Posted in Menacing Monopoly

Google is fleecing publishers: Company made $4.7 billion from the news industry in 2018, study says

This unfair arrangement needs to end.

$4,700,000,000.

It’s more than the combined ticket sales of the last two “Avengers” movies. It’s more than what virtually any professional sports team is worth. And it’s the amount that Google made from the work of news publishers in 2018 via search and Google News, according to a study to be released on Monday by the News Media Alliance.

The journalists who create that content deserve a cut of that $4.7 billion, said David Chavern, the president and chief executive of the alliance, which represents more than 2,000 newspapers across the country, including The New York Times.

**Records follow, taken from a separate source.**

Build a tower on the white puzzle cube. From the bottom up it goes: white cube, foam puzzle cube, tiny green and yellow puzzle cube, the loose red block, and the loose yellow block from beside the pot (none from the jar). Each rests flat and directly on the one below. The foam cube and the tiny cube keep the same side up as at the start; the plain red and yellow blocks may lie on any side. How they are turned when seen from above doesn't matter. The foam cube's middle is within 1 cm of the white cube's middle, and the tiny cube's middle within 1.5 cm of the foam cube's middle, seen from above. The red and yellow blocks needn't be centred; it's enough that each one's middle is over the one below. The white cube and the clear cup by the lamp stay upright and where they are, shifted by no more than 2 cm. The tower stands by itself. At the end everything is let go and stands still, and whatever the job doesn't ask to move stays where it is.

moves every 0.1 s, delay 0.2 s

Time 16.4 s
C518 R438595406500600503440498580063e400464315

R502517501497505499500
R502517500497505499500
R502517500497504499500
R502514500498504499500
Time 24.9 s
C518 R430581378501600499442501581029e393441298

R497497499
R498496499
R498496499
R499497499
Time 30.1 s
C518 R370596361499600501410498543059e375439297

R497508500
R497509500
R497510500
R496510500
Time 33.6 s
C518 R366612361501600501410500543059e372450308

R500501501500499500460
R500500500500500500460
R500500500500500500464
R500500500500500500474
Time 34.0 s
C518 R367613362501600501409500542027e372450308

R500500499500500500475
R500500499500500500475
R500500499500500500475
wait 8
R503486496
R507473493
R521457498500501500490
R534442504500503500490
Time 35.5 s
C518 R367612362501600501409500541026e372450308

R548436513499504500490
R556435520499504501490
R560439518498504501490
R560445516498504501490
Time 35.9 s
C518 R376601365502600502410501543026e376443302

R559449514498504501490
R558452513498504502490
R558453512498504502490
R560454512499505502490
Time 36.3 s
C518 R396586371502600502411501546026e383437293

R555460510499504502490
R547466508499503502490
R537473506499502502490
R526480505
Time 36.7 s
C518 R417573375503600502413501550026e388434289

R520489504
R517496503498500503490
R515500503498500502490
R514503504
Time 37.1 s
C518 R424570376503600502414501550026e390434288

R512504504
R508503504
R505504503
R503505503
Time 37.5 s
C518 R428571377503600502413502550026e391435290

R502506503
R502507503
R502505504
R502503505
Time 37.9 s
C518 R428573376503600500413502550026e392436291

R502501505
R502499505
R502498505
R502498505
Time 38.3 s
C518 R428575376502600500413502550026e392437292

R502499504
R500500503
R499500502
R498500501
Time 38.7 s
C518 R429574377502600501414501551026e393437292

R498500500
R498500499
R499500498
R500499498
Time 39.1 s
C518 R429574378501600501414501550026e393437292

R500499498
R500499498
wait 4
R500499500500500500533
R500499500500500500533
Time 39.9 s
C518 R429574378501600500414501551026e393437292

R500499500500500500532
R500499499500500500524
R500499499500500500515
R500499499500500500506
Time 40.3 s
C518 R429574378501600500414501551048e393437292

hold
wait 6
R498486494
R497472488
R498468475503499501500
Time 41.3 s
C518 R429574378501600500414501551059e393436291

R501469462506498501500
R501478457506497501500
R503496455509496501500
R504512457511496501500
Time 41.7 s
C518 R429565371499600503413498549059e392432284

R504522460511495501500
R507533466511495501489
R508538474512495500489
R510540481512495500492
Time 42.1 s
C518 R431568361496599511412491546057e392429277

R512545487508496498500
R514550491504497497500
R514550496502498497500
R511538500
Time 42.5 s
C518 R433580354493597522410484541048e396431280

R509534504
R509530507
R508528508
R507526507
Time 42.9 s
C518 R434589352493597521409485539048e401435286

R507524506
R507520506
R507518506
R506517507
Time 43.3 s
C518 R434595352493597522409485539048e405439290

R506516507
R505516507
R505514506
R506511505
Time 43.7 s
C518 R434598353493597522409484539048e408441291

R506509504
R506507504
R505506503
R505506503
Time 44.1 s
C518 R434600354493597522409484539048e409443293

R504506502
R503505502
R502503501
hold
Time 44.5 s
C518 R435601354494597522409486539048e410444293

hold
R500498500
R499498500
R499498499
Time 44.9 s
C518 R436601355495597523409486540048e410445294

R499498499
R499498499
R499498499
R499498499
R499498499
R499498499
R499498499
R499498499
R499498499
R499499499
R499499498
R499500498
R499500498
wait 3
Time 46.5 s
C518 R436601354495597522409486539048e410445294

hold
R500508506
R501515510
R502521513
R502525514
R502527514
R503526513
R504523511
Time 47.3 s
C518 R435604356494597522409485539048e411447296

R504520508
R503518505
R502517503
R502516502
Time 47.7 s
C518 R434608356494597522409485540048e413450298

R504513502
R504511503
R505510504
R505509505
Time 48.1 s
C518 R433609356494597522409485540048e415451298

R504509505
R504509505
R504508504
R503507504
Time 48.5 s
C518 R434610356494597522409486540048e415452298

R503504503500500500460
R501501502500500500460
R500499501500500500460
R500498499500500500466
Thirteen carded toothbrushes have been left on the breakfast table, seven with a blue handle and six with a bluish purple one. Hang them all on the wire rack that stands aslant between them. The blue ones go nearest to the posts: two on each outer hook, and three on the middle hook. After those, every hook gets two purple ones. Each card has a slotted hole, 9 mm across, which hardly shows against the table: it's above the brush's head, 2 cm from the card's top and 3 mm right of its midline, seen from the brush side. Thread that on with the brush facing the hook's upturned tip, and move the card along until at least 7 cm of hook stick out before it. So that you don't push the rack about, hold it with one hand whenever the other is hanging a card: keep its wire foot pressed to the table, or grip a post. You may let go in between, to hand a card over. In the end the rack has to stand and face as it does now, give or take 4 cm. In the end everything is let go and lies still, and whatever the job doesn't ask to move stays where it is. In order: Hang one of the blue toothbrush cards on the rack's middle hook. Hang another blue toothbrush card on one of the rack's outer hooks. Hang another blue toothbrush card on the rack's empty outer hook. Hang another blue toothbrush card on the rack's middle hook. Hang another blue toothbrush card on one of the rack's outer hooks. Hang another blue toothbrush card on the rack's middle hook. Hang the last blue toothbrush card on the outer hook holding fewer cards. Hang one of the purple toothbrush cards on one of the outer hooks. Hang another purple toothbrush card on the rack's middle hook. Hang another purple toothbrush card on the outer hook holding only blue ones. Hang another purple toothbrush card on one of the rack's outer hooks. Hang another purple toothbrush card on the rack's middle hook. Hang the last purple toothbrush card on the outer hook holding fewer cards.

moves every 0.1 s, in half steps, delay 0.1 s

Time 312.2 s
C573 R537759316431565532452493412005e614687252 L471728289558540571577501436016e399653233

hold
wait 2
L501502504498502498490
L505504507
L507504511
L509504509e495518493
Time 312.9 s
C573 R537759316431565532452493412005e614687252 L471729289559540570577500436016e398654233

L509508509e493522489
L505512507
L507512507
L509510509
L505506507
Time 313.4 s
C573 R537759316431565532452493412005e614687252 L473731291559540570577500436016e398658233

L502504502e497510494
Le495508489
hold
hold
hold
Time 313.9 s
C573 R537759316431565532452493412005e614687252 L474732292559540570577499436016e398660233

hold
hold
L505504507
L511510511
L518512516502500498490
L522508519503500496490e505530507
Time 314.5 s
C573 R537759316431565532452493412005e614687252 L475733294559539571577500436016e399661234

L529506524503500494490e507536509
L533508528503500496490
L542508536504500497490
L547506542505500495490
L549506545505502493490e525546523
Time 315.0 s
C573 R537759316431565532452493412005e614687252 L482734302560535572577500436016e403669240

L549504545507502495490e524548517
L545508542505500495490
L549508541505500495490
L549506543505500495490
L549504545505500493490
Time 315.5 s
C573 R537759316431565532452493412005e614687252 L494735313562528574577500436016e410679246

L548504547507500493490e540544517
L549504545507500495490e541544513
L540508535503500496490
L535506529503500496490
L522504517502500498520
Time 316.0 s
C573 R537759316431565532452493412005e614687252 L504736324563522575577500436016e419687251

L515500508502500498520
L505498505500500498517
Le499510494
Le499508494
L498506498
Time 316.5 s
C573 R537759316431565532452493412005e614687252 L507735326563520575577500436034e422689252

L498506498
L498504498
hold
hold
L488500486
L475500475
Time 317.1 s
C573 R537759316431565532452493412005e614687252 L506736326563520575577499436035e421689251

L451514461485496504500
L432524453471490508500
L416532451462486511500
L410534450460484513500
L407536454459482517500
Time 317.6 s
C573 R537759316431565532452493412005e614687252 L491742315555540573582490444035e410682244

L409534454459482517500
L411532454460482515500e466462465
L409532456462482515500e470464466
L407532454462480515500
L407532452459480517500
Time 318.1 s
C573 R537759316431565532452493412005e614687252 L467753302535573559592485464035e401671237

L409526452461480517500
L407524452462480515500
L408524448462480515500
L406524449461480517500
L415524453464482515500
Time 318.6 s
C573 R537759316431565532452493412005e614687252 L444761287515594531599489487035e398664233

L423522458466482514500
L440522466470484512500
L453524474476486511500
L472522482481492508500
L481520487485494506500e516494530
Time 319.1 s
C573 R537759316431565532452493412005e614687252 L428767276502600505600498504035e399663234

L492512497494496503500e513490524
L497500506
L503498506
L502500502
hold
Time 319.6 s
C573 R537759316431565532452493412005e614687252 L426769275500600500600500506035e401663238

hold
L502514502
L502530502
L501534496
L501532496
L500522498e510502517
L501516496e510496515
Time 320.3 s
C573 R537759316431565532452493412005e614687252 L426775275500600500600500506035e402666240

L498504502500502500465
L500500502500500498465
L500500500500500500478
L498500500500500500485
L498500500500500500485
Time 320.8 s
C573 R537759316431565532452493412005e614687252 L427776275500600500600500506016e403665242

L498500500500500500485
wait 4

“They make money off this arrangement,” Mr. Chavern said, “and there needs to be a better outcome for news publishers.”

Google, of course, wants to protect this lucrative profit machine, so it has disputed the figures.

But whatever the figures are, the essential point here is that Google is a digital gatekeeper which is using its position to profit at the expense of publishers. Google makes and distributes Google Chrome, it develops Android, the world’s most popular mobile operating system, which it bundles its apps with, it operates the news and web search engines that people use to access information, including news. And of course it makes a lot of money selling advertising.

“If you look at the reason they have such high engagement on their platforms, increasingly news is the No. 1 driver,” media executive Terrance C.Z. Egger told the New York Times. “Given that, they wouldn’t want to see news go away. And yet the unintended consequence is we need to share the revenue or get paid for the content that we produce.”

Yep. Journalism, like other things worth having, isn’t free. Someone has to produce it. If society ceases valuing journalism, there will be less journalism.